The next bit is handing state that is not related to the general state transition, but is specific to this action. That is, regardless of what state transition we just performed, we need to do this work. This work involves calling out to user code, so it must be done after the state transition, but our contract states that it happens before the other callouts do.

Then, and only then, do we fire the callouts appropriate to the state transition. Exactly what these callouts are depends on what state we were in before we performed the state transition. It's handy that the method that triggers the state transition does not need to know exactly what those callouts are, but can still ensure that it is safe to re-enter before those callouts fire.

I completely agree that in general relying on users to invoke a returned function to make something happen is a dangerous pattern. However, it can be a convenient way of arranging an ordering of events such that a complex, stateful, potentially re-entrant system can gracefully manage its internal state.

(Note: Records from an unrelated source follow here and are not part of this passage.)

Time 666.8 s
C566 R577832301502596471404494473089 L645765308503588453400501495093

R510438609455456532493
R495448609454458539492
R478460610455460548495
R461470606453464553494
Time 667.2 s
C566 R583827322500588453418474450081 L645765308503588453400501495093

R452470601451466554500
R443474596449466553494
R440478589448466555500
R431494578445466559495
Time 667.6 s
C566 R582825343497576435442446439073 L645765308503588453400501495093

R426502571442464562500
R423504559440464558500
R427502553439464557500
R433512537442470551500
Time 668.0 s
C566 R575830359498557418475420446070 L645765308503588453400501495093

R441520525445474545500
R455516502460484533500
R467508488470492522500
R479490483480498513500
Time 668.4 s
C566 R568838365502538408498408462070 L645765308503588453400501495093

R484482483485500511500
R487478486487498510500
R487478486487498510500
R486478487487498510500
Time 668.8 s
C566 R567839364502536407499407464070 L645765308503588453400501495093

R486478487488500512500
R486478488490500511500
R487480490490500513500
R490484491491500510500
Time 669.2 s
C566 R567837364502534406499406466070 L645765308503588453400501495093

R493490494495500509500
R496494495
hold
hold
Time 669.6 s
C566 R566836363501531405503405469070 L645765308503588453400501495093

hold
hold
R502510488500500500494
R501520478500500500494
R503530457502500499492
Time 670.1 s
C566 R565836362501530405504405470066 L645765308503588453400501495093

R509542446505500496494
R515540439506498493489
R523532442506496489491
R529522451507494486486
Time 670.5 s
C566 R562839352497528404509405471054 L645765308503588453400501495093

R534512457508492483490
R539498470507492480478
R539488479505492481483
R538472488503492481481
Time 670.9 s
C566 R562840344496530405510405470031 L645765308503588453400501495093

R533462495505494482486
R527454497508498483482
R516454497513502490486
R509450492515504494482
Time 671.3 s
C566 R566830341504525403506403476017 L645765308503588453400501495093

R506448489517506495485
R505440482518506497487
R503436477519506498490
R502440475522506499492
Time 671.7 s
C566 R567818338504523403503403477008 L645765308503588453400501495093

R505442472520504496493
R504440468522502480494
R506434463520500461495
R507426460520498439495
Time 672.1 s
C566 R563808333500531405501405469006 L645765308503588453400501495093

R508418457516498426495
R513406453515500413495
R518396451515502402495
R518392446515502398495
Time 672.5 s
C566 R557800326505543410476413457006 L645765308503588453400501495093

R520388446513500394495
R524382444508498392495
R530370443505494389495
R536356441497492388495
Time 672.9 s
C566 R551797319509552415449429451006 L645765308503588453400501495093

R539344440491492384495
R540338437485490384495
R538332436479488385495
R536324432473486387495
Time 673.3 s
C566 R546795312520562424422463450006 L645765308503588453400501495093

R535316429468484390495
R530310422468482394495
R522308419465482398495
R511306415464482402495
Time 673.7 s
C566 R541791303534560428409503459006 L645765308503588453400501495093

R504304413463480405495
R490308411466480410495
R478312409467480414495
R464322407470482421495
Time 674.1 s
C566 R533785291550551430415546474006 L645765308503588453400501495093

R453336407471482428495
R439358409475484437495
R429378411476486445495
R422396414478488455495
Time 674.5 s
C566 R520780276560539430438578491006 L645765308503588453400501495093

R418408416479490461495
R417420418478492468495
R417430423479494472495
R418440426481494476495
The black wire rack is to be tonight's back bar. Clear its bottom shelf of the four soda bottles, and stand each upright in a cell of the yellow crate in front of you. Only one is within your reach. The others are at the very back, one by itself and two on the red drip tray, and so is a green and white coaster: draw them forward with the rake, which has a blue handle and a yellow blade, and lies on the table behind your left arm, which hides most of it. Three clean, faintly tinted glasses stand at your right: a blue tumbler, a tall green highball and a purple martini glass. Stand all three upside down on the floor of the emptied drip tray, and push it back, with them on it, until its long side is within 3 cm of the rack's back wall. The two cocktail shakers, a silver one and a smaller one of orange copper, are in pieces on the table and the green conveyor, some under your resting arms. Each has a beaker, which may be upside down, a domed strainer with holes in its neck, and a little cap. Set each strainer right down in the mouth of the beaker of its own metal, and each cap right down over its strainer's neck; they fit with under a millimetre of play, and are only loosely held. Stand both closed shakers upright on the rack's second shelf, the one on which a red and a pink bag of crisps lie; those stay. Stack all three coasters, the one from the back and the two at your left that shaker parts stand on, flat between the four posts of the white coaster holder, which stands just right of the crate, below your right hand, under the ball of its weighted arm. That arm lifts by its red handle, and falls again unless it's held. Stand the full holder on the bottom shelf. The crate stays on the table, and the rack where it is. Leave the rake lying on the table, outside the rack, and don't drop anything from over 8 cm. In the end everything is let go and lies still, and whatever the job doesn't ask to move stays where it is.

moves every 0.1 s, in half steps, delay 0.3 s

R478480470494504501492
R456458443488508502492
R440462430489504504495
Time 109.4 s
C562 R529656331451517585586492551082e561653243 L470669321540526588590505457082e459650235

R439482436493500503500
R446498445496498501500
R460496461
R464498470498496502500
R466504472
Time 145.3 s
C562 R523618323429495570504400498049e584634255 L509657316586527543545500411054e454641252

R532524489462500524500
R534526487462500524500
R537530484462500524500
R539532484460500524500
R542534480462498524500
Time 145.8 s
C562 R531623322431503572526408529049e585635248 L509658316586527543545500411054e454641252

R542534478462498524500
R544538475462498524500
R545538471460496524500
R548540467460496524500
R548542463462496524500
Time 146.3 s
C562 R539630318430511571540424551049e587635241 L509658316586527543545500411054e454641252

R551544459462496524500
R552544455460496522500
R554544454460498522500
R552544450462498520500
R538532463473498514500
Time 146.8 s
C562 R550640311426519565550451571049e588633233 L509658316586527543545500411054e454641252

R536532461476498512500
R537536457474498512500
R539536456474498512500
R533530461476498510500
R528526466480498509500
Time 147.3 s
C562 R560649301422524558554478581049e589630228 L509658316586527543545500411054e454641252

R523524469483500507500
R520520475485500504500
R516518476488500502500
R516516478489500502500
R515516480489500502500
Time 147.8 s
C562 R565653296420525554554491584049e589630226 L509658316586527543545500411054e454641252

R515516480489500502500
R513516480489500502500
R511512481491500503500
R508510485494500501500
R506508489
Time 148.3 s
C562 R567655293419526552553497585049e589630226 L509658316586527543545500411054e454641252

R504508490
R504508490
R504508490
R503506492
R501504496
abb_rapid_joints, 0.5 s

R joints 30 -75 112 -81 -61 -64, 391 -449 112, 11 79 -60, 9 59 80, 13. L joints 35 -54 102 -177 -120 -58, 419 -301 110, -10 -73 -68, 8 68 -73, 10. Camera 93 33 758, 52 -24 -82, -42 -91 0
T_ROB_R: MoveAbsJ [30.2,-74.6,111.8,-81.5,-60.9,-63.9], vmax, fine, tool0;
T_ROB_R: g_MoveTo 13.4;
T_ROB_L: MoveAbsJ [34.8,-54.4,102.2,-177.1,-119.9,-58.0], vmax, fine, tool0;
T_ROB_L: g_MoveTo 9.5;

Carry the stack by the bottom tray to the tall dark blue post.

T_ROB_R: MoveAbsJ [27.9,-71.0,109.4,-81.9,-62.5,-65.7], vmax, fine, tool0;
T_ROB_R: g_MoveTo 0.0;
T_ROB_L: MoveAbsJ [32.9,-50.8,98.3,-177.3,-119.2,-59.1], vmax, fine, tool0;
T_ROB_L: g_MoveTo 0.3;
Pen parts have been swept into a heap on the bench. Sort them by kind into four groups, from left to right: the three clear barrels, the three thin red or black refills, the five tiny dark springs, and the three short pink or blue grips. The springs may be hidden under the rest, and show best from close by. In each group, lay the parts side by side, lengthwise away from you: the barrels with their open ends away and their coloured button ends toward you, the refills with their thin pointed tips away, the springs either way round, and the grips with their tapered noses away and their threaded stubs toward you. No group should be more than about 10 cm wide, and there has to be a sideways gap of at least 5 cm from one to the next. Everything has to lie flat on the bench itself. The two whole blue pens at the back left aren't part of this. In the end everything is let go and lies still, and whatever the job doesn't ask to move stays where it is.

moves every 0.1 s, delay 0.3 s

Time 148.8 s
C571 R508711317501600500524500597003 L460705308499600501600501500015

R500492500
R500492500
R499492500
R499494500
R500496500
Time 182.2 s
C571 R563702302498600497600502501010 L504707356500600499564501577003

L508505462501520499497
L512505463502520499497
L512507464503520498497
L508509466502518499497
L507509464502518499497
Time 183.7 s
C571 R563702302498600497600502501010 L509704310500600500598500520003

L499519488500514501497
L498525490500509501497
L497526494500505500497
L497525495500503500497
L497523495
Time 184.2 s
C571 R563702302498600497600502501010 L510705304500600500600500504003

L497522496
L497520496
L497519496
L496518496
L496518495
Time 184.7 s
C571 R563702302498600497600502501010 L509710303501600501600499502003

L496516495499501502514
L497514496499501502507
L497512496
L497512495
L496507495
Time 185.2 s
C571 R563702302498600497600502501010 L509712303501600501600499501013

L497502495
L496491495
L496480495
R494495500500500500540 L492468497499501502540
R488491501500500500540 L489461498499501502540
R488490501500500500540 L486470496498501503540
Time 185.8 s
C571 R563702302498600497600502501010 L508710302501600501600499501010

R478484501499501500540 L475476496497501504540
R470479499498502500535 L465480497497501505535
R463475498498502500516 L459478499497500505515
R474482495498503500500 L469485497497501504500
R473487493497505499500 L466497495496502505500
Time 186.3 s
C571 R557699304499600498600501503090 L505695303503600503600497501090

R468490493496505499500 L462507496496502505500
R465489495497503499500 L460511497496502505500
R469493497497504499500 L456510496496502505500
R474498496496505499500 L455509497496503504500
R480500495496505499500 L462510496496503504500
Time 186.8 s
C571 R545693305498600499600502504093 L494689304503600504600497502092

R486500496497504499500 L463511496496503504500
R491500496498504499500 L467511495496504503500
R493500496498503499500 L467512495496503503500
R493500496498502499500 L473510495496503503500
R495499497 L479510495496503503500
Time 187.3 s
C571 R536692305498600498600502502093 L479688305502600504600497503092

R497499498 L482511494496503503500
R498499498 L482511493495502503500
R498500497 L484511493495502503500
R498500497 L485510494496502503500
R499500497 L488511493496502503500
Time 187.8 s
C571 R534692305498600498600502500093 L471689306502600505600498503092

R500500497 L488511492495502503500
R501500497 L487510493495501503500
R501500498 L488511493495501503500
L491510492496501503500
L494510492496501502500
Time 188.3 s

If the callout behavior is dependent only on the previous state, perhaps you could return the previous state instead of a closure, and put a method on the state type to perform the callouts. You could maybe factor this pattern into a higher-order method:

func withStateTransition(_ transition: (inout LifecycleManager) -> Void, do body: () -> Void) -> Void {
  let oldState = self.lifecycleManager.state
  transition(&self.lifecycleManager)
  body()
  oldState.callouts(self.pipeline)
}

It's not dependent only on the previous state, but the previous state plus the trigger. You are right though that we could split the operation in half: one part spins the state but does not trigger the callouts, another triggers the callouts appropriate for that state transition. It's a bit annoying becuase a bunch of comparisons have to be repeated (we essentially need to do the state transition switch twice, but one time we throw away the result, which are the callouts), but it would definitely work.